One evaluation tool that is gradually gaining relevance and explores the intrinsic aspects of SG is the use of game analytics. The automatic and permanent collection of interaction data between the player and the SG can contribute to the three vectors providing real-time information that no other tool is able to capture with the same precision and independence. Therefore it can have a relevant formative purpose by adapting the SG so that it can better fit the needs and skills of the player but it can also have a summative purpose on the assessment and even certification of the acquired competences.

For further reading on this subject, take a look at the following articles.
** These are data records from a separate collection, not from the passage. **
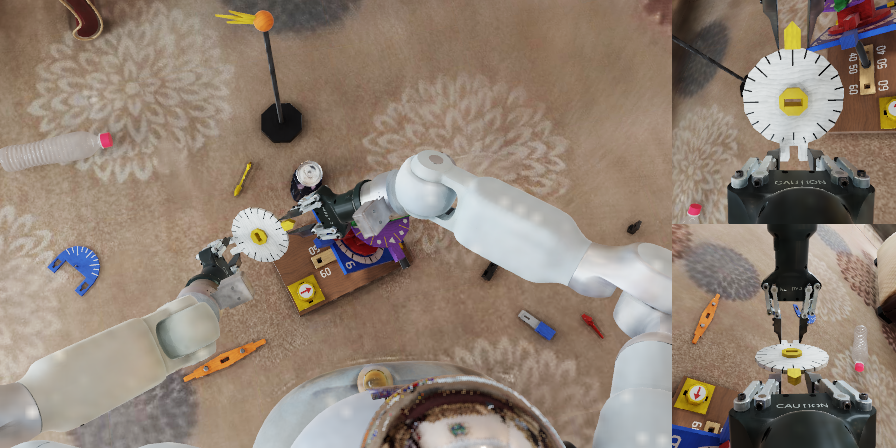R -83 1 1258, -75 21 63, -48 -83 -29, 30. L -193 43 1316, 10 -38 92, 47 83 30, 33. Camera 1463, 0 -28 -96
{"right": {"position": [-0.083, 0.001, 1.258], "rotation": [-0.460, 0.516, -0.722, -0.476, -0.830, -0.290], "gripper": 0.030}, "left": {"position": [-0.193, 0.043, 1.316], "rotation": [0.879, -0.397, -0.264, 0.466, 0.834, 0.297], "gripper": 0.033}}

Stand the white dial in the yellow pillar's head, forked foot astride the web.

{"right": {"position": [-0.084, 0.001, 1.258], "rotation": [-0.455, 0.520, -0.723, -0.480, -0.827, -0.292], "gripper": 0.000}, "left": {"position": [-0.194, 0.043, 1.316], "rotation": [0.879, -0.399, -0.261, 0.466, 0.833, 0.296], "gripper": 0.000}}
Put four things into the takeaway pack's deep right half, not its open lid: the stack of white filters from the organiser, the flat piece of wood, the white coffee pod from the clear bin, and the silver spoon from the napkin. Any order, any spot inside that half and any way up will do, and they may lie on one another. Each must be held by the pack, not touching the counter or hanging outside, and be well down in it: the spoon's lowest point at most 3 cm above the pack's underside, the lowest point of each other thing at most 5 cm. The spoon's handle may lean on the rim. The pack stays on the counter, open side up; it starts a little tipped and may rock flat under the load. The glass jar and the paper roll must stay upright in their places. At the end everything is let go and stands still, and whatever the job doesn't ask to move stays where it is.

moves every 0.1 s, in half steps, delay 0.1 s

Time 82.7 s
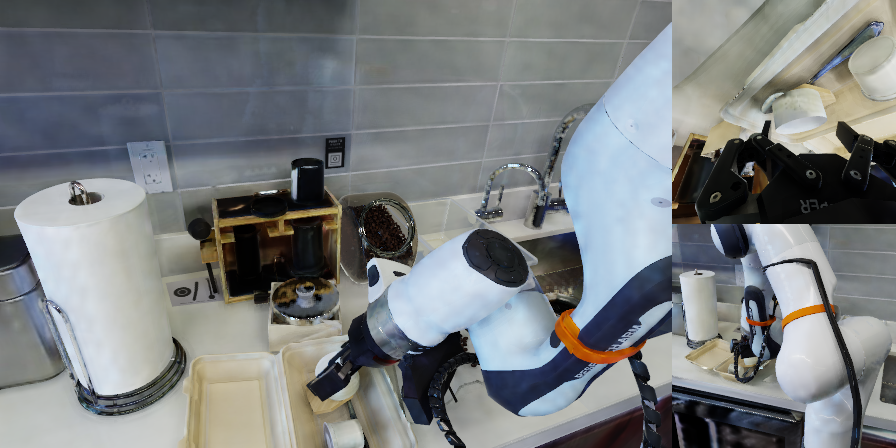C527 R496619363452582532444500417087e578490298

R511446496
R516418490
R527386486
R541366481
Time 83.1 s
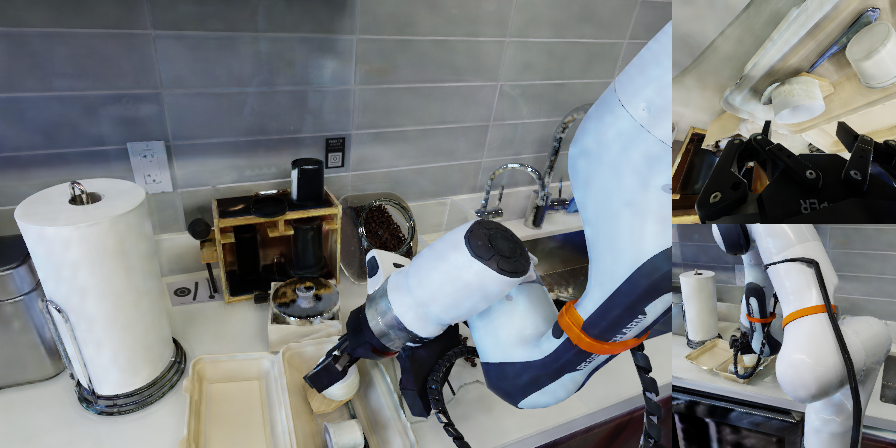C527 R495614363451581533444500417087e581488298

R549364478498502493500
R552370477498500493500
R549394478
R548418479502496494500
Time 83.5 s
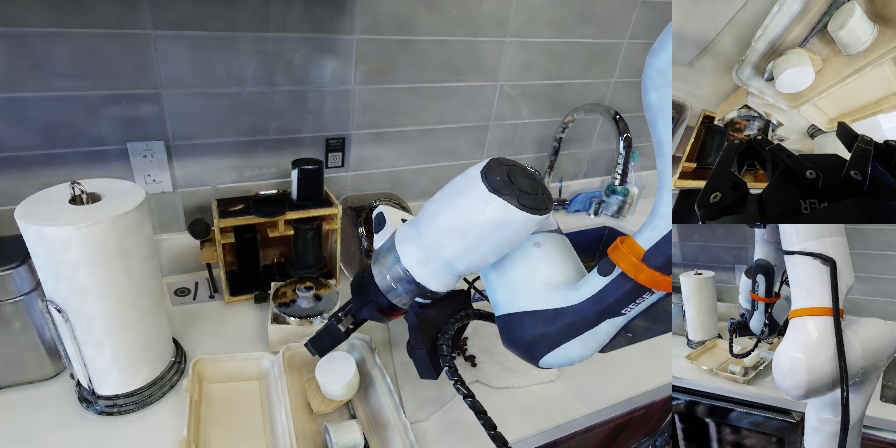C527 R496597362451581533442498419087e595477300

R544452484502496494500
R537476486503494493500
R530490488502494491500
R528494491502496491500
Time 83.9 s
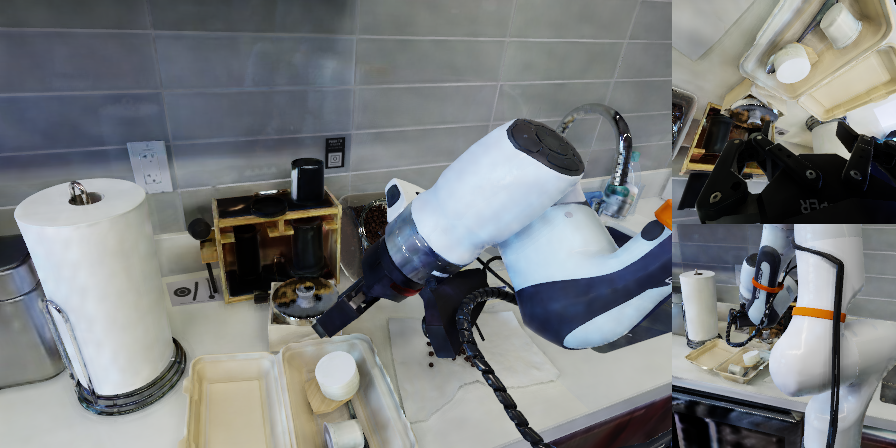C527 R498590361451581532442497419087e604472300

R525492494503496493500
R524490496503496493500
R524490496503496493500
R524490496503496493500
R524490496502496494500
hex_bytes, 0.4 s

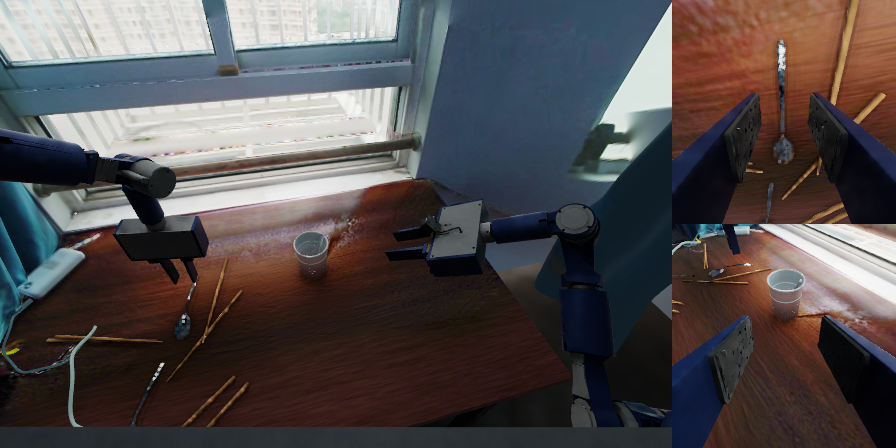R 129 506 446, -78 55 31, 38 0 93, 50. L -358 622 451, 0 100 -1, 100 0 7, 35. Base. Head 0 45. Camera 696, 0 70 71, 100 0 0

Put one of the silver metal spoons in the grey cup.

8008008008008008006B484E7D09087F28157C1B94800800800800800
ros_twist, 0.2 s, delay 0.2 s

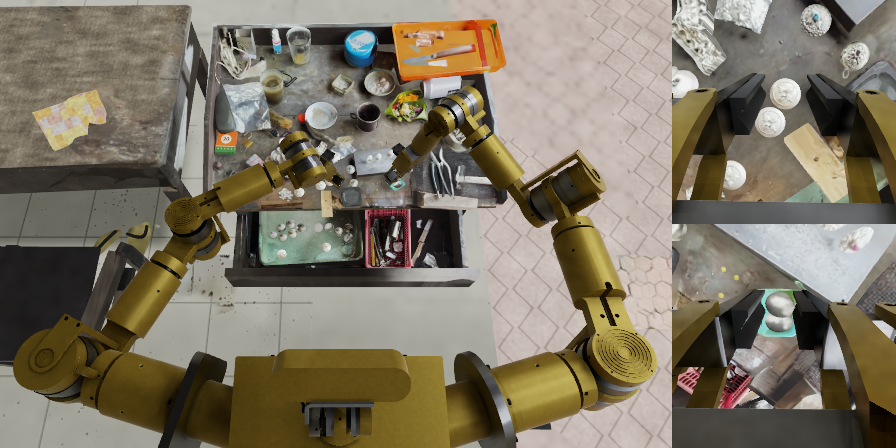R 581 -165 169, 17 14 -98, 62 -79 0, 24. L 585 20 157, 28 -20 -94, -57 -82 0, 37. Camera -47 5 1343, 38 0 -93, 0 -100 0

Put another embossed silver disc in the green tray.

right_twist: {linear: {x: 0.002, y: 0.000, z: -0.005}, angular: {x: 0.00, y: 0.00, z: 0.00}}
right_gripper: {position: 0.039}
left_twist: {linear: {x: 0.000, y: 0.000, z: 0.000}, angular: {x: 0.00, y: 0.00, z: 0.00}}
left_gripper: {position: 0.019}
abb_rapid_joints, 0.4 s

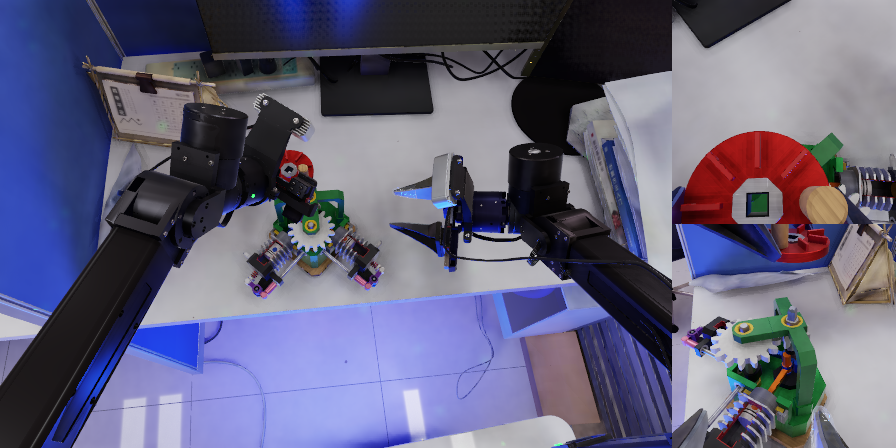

Each of them provides an extended list of studies and research in this domain:

[1] Mayer et al present the methodological background to an ongoing research project on the scientific evaluation of serious games and/or computer-based simulation games (SGs) for advanced learning.

Igor Mayer, Geertje Bekebrede, Casper Harteveld, Harald Warmelink, Qiqi Zhou, Theo van Ruijven, Julia Lo, Rens Kortmann andIvo Wenzler, The research and evaluation of serious games: Toward a comprehensive methodology, British Journal of Educational Technology, Volume 45, Issue 3, pages 502–527, May 2014, DOI: 10.1111/bjet.12067

[2] Bellotti et al review a significant body of literature related to the evaluation of serious games and suggest directions for further research.

Francesco Bellotti, Bill Kapralos, Kiju Lee, Pablo Moreno-Ger, and Riccardo Berta, Assessment in and of Serious Games: An Overview, Advances in Human-Computer Interaction, Volume 2013 (2013), Article ID 136864, 11 pages,

[3] Nacke et al focus on the evaluation of the gameplay experience in a SG context.

Lennart Nacke, Anders Drachen, Stefan Göbel, Methods for Evaluating Gameplay Experience in a Serious Gaming Context, Available online at:

[1] What if Serious Games are not digital tools? Usability evaluation is also applied in non-digital contexts like board games. However, for the purpose of simplicity, we’ll focus on the use of digital SG.